И Евгению вдруг словно въявь представился другой нарком, другой доклад...
Только один год имел он счастье проработать под руководством Дзержинского, но он слышал его несколько раз, — и не только о беспощадности к врагу, о соблюдении революционной законности, об умении заставить врага, даже самого закоренелого, разоружиться — вот о чем всегда шла речь. Ну, а кто не разоружается, того уничтожают! А тут... Евгений мысленно повторил слова наркома и содрогнулся: цель оправдывает средства...
Раздался телефонный звонок, заместитель его Всеволод Брыкин просил разрешения зайти. Евгений разрешил.
— Что с тобой? — спросил Брыкин. — На тебе лица нет...
И тут Евгений почувствовал то, что раньше не замечал: мучительно тяжелый ход его мыслей сопровождается острой физической болью, он даже рукой поглаживал больное место.
— Ну разве можно так запускать болезнь? — с упреком говорил Брыкин и, не слушая возражений Евгения, позвонил в санчасть.
— А доклад?
— Какой же доклад! — возмутился Всеволод, — Никакого доклада ты сейчас делать не можешь... Я сейчас позвоню Елене Дмитриевне.
— Погоди, перепугаешь...
Но Всеволод ничего не слушал.
Пришел врач, поставил термометр.
Температура у Евгения была 39, 5, его тут же увезли в больницу.

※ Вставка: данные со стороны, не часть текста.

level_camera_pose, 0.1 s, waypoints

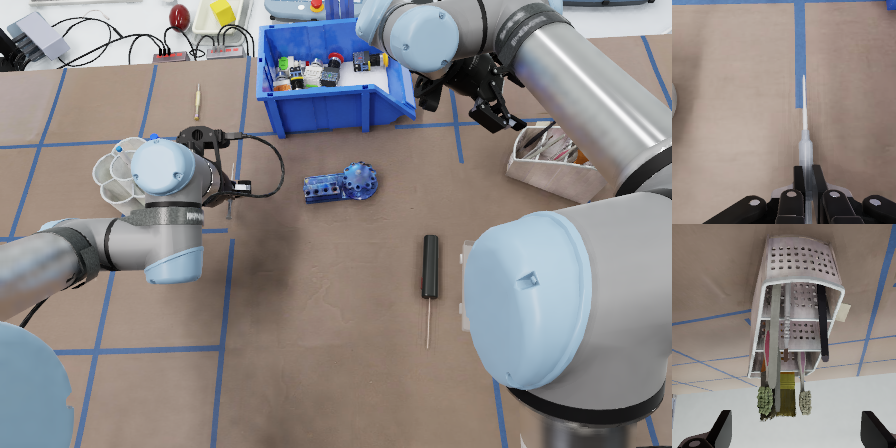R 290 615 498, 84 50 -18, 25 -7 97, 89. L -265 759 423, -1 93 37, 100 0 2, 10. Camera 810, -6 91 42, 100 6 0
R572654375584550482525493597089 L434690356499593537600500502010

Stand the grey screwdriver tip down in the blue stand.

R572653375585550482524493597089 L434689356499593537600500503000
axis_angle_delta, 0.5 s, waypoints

Доклад на собрании сотрудников сделал Всеволод, благо он как заместитель присутствовал на докладе наркома. Он же как заместитель Евгения принял на себя функции начальника отдела.

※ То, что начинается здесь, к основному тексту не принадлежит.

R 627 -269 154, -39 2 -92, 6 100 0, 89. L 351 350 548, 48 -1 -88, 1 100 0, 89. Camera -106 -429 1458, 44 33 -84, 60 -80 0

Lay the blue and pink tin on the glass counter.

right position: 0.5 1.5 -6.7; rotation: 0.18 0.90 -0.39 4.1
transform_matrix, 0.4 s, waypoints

Если бы Евгения привезли домой, он, конечно, завел бы разговор с женой, — до этого у них не было друг от друга никаких секретов. Если бы его в больнице положили в общую палату, он разговорился бы с соседями. Если бы ему дали бумагу и чернила, он написал бы письмо Сталину. Но по положению и серьезности заболевания Евгения Сомова уложили в отдельную палату, а его требования бумаги и чернил рассматривались как бред, — он попал под власть педантичного медицинского начальства, которое хотело даже воспрепятствовать, чтобы ему давали газеты, но тут он пригрозил устроить голодовку, и газеты ему стали приносить.
Шел 1937 год... Евгений читал сообщения о троцкистских заговорах — в каждом областном городе, в каждой отрасли советского хозяйства. Ему часто попадались знакомые фамилии, и наряду с троцкистами и правыми он видел фамилии людей, не запятнанных никакими преступлениями. Об одном из них, крупном московском работнике, Евгений спросил у жены, когда она навестила его, — это был их друг, они вместе учились в Свердловском университете. «Оказался мерзавец», — как-то без выражения произнесла жена.